The story centers around James Whitehouse (Rupert Friend), a family man, Home Office Minister of Britain and a close friend of the Prime Minister, Tom Southern. Just when Tom Southern is starting to face opposition from within his own party, James’s affair with a former employee of his, Olivia Lytton (Naomi Scott), becomes public news. His wife Sophie Whitehouse (Sienna Miller) decides to forgive and stand-by him, owing to the long relationship they have had since their college days. The news of the affair almost dies down; however, just when the couple think they are out of the woods, James is arrested by the police after Olivia files a case against him accusing him of rape. The rest of the story is basically a court-room drama with both the accuser and the accused trying to prove their side of facts through their testimonies.

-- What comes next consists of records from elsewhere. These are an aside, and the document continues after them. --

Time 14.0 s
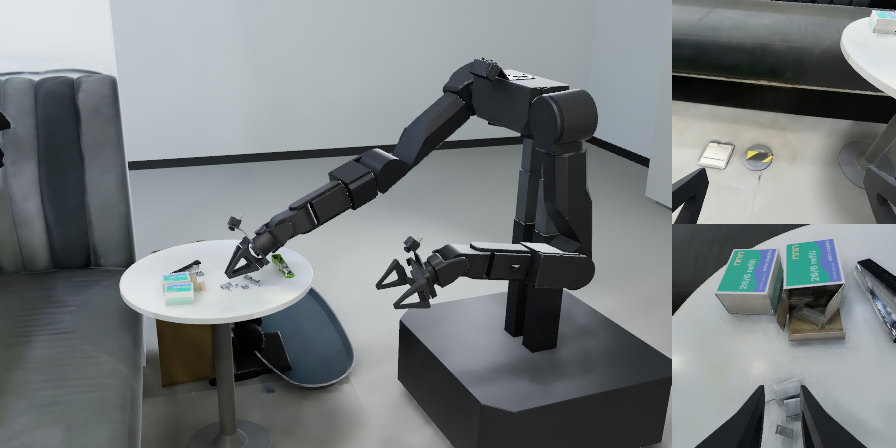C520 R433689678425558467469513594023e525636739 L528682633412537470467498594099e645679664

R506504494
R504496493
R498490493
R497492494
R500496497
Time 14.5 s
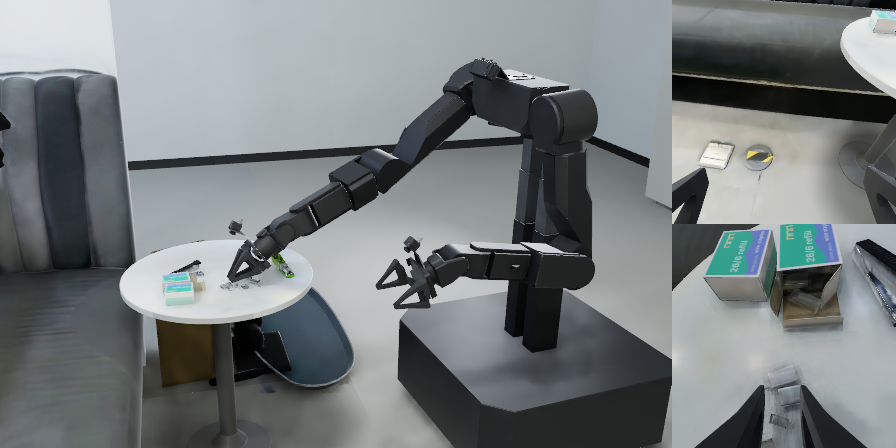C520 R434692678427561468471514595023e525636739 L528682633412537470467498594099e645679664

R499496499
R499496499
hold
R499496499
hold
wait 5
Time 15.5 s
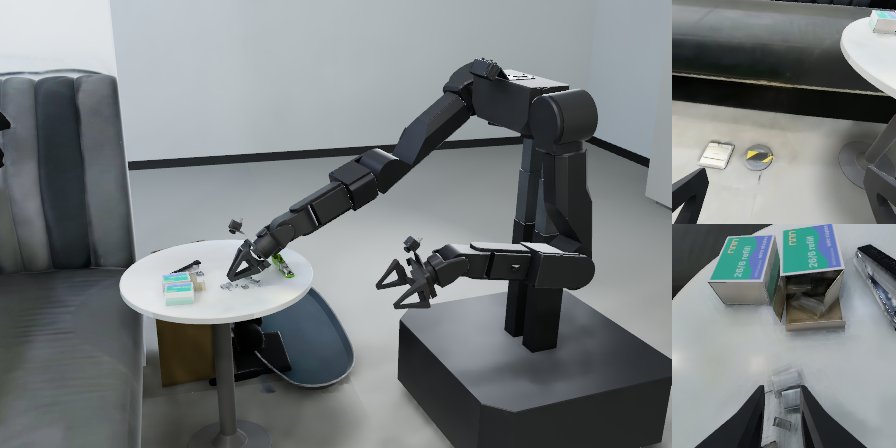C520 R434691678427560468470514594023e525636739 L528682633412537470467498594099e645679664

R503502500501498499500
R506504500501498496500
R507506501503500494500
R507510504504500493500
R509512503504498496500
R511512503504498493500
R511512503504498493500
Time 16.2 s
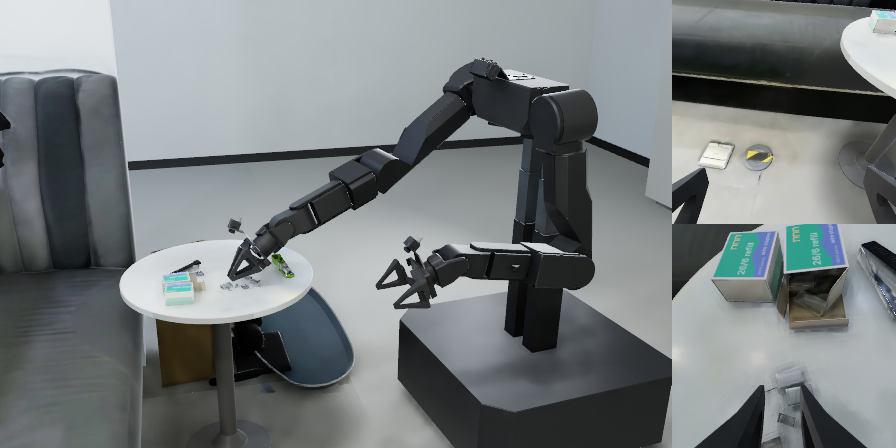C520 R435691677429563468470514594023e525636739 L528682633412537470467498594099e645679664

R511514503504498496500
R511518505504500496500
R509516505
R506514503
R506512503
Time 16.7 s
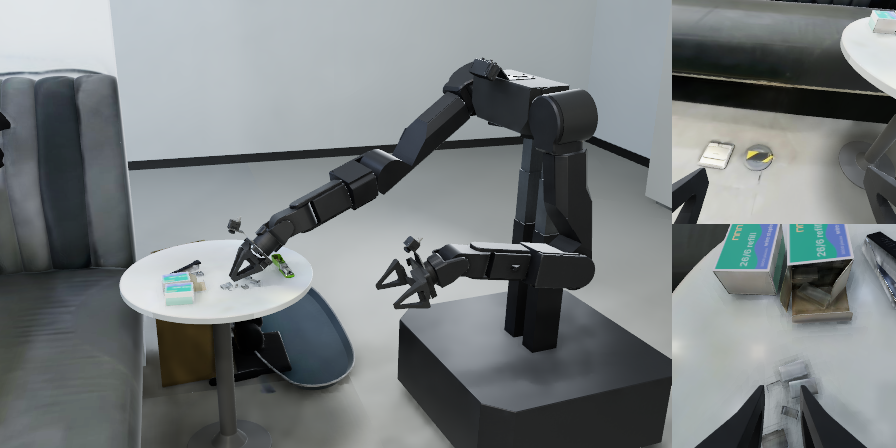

Both Olivia and James admit to being in a consensual relationship for a couple of months. However, Olivia says James raped her one night whereas James presents a slightly different version of events. James’ defense counsel, Angela Regan, does her best to prove that Olivia is a liar; on the other side is Kate Woodcroft (Michelle Dockery), who is extremely invested in the case due to personal reasons, and strives hard to prove James’ guilt. Amidst this quest for justice, relationships and friendships are tested and guilt and innocence are debated. In particular, the story makes us uncomfortably aware of the ripple effect such accusations have on the people closest to the accused.
The best thing about this series, for me, is the way it explored the concept of consent. It made me think and question deeply about certain things I never had to think about before. It also showed glaringly the prejudices and “victim blaming” tendency that still persists collectively in the society.
I especially loved the way Sophie’s character has been written; she starts off as this devoted wife and mother, who is mired in her own narrow world and thinking. Her moral dilemma, her confusion about whom to believe and what path to take, the doubts she harbors about her ability to do the right thing for her children and the journey she goes through during the whole fiasco, makes her question herself and her beliefs, and has been portrayed wonderfully by Sienna Miller. Her character adds a completely different dimension to an otherwise common storyline and makes it more complete. The character is powerful and Miller has delivered a powerful performance as Sophie. In fact, I loved her performance the most amongst all the actors.
Not that the other actors are any lesser; every one of them are so completely steeped in their characters that we only see those characters on screen. Rupert Friend has managed to appear charming, charismatic, friendly, sinister, arrogant and entitled all at the same time. James is someone who has a façade in front of the world and only shows Sophie his true self; essentially, he is playing someone else on top of being the character, almost all the time, and Rupert has pulled that off spectacularly.
The places where the story takes us are a delight to watch and they have been captured beautifully by the cinematographer. The editing technique used during the flashback sequences is unique; I particularly liked the way the scenes segued into the next, when a character recounts his/her memories of the incident. The techniques they have used to portray the immersive experience, that recounting a traumatic experience can be, is creative and fresh. Big points to the director and the team for that. There is also a twist in the story involving a vulnerable and strong character ( I don’t want to spoil it), which provides another interesting plot point, and I liked that very much.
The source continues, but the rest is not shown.